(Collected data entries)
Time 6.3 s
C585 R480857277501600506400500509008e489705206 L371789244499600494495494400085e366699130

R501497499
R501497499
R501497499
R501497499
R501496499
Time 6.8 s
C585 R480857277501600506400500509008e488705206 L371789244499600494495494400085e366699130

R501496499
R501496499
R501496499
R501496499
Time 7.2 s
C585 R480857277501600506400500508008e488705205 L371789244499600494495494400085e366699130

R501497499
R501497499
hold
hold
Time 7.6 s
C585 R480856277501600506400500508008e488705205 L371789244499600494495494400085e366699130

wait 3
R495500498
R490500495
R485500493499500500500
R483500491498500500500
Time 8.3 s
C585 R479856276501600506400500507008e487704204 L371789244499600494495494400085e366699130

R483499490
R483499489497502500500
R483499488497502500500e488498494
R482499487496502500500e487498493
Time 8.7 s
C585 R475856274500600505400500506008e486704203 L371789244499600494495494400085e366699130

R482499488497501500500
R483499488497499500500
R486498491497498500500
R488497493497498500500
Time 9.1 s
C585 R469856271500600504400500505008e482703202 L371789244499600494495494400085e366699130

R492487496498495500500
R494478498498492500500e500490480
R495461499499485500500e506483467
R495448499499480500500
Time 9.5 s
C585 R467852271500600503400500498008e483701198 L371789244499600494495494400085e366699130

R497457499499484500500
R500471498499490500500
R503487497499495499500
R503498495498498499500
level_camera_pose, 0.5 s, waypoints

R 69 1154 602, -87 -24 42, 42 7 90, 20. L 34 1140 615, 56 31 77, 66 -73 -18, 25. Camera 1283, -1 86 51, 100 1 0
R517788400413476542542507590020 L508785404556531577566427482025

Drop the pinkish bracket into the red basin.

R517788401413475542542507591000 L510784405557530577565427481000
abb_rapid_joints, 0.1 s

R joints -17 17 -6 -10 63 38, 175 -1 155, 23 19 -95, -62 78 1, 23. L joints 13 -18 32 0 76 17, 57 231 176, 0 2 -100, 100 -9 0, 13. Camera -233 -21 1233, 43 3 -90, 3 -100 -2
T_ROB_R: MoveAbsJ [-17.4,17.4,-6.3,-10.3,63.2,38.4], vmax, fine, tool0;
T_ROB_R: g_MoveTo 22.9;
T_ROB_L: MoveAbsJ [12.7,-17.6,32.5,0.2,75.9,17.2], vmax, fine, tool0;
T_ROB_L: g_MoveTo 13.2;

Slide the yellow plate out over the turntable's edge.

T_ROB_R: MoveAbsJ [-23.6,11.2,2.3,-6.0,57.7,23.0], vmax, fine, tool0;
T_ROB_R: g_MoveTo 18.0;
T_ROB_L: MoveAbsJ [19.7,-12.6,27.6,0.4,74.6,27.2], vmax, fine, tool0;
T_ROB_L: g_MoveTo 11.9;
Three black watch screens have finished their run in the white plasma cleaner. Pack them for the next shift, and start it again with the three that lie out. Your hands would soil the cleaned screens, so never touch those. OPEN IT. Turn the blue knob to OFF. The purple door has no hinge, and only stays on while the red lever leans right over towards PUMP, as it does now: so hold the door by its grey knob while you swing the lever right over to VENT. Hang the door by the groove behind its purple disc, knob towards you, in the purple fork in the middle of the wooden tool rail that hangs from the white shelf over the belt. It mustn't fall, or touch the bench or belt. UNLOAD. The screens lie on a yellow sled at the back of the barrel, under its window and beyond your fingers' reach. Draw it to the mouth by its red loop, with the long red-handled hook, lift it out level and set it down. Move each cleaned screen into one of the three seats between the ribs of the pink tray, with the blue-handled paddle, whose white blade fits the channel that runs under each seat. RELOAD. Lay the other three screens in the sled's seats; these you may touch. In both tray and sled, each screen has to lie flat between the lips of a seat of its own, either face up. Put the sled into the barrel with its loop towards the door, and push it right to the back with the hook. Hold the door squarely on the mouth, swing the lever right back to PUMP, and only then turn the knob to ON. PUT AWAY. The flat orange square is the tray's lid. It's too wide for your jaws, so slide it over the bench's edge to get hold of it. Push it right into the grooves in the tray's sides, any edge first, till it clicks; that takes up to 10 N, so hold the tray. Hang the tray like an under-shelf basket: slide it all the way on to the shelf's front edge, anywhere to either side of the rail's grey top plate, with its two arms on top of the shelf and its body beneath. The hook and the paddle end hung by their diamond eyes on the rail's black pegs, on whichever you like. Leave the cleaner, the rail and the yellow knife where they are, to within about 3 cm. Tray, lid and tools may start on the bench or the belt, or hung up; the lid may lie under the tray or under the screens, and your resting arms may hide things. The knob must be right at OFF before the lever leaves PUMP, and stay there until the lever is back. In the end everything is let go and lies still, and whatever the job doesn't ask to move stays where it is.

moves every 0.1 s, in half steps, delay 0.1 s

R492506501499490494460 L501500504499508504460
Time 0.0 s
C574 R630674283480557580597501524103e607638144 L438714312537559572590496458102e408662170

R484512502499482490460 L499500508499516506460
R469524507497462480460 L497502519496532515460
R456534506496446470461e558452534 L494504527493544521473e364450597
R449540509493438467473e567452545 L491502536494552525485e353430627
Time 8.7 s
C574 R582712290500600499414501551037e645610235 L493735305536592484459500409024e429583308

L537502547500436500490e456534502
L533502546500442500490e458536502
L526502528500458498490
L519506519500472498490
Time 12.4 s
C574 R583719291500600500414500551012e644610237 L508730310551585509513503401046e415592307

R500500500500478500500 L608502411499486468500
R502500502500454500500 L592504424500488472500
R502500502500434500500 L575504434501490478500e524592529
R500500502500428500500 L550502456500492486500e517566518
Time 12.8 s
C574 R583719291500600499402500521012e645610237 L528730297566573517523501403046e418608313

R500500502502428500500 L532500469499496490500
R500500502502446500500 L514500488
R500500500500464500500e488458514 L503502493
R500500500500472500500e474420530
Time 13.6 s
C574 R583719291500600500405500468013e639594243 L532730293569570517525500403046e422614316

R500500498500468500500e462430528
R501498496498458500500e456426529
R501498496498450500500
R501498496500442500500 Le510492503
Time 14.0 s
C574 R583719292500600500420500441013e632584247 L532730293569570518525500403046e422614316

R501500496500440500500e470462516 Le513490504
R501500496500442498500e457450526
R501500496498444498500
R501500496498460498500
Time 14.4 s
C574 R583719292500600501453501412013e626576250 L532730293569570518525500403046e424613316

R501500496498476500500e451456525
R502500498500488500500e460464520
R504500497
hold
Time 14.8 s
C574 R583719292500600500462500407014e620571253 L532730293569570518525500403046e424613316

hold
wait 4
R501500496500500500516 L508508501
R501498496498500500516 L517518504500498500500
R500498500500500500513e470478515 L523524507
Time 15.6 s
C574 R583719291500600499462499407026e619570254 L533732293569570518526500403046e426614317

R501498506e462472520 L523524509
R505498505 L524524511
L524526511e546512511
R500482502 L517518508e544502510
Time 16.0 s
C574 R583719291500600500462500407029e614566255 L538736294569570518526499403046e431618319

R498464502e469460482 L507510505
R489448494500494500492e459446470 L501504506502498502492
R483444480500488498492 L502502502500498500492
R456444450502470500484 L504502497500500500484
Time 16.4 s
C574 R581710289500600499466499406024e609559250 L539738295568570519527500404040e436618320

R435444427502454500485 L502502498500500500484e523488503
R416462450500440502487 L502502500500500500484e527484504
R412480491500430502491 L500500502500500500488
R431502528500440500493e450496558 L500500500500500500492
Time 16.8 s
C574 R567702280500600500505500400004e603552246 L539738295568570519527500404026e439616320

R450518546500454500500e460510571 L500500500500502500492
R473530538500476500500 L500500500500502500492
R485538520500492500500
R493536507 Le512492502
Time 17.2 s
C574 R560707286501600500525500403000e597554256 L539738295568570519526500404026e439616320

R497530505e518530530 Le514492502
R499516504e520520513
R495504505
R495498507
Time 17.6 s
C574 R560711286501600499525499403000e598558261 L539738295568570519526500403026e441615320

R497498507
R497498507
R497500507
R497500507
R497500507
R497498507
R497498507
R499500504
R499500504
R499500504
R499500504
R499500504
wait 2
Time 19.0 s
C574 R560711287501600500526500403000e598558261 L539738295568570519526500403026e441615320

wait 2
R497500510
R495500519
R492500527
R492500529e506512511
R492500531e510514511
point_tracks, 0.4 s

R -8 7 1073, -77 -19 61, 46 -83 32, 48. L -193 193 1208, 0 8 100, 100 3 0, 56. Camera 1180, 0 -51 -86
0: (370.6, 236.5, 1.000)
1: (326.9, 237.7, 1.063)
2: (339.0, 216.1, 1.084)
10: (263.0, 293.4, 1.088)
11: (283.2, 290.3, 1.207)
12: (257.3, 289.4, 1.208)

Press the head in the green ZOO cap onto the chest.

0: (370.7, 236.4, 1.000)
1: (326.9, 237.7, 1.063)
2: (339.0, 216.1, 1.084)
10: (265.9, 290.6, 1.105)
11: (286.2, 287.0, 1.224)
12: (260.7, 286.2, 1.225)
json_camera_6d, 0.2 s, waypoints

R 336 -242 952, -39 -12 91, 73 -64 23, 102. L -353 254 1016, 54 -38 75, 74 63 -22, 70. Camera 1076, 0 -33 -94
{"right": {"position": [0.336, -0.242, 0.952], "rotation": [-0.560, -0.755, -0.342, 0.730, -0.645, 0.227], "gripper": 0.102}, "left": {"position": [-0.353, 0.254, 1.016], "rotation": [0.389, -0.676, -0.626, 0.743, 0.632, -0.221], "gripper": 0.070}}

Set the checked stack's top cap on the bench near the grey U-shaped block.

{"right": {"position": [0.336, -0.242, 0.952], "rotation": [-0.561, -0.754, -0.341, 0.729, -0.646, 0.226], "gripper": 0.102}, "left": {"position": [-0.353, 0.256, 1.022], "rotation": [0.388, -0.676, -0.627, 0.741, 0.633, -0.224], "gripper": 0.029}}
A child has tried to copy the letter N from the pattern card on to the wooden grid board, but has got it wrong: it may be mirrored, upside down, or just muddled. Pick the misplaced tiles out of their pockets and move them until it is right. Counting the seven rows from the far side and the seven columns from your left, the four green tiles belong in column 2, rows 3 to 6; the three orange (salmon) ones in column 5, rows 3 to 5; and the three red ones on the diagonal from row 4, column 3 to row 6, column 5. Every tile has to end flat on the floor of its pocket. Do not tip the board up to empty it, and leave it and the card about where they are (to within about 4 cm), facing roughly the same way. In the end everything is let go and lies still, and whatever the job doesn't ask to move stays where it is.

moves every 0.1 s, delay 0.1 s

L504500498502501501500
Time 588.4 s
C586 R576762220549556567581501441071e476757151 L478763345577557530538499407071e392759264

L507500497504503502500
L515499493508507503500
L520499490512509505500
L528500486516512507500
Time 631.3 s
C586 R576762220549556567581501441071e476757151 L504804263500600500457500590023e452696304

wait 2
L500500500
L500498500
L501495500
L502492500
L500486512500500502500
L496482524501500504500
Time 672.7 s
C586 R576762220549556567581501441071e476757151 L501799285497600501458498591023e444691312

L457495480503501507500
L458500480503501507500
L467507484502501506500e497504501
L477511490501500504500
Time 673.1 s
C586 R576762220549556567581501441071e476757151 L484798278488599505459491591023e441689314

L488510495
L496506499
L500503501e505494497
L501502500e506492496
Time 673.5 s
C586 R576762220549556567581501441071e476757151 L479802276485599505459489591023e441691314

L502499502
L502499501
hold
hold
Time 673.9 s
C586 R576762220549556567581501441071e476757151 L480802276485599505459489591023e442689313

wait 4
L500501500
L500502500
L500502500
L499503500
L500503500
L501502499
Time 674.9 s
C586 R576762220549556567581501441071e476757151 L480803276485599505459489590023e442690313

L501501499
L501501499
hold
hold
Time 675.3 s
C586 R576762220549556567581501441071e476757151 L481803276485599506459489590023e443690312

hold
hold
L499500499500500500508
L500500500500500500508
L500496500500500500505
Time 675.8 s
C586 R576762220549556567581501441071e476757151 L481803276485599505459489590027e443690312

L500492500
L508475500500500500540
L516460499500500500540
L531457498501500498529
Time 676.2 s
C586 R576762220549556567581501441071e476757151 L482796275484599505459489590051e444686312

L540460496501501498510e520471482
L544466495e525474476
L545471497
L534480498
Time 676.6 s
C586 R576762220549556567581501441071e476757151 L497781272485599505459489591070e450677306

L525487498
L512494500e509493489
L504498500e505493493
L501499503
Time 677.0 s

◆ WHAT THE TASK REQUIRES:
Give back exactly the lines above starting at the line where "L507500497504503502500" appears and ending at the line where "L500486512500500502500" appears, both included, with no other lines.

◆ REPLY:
L507500497504503502500
L515499493508507503500
L520499490512509505500
L528500486516512507500
Time 631.3 s
C586 R576762220549556567581501441071e476757151 L504804263500600500457500590023e452696304

wait 2
L500500500
L500498500
L501495500
L502492500
L500486512500500502500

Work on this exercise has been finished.